Oleh: Jhojo Rumampuk
Opini – Peringatan Hari Anti Korupsi Sedunia (Hakordia) 2025 seharusnya menjadi momentum penegakan hukum yang berani, transparan, dan berpihak pada publik. Namun di Gorontalo, momen tahunan ini justru terasa seperti panggung ironi.
Di satu sisi, Kejaksaan Tinggi Gorontalo mengklaim telah “menyelamatkan” Rp 882 juta uang negara dari penanganan 39 perkara korupsi sepanjang Januari-November 2025.
Di sisi lain, publik justru mempertanyakan berapa sebenarnya biaya negara untuk menangani satu perkara? Dan lebih jauh, apa gunanya bicara penyelamatan kerugian negara bila ongkos penanganan perkara justru jauh lebih besar dari nilai yang diselamatkan?
Karena publik tidak pernah diberi penjelasan rinci, mari kita gunakan standar logis dari DIPA Kejaksaan tentang biaya penanganan satu perkara.

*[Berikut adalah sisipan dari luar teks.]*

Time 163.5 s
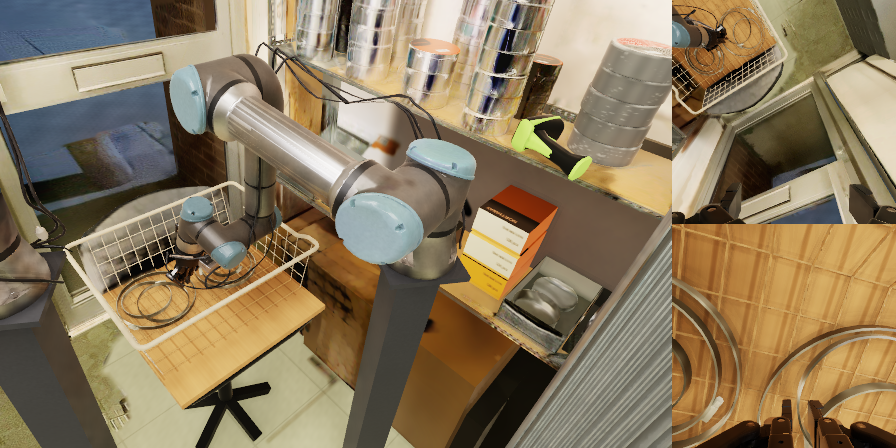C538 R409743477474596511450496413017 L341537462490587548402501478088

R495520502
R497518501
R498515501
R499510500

Mulai dari penyelidikan, penyidikan, penuntutan, hingga proses administrasi dan operasional dapat mencapai puluhnn bahkan ratusan juta rupiah per kasus.
Ini mencakup biaya perjalanan dinas, pemanggilan saksi, gelar perkara, kebutuhan teknis penyidikan, serta biaya tambahan lain-lain, sesuatu yang seringkali tidak pernah diumumkan secara terbuka.
Di tempat lain, angka penanganan 1 perkara mencapai 200 juta rupiah. Jika kita ambil angka konservatif sebesar 100 juta per kasus (padahal di banyak kejaksaan lain bisa lebih tinggi), dan Kejati menangani 39 perkara, maka total biaya operasional minimal mencapai.
39 perkara × Rp 100 juta = Rp 3,9 miliar
Lalu kita bandingkan dengan klaim penyelamatan negara yang digembar-gemborkan sebesar Rp 882 juta.
Artinya, negara justru defisit biaya, bukan untung. Secara matematis, publik dipaksa menerima kenyataan pahit bahwa biaya penanganan perkara justru lebih besar dari nilai kerugian yang diselamatkan.
Rp 3,9 miliar (biaya) – Rp 882 juta (diselamatkan) = negara minus Rp 3 Miliar 18 juta rupiah.
Dalam dunia akuntabilitas publik, ironi seperti ini adalah pukulan telak terhadap kredibilitas institusi penegak hukum.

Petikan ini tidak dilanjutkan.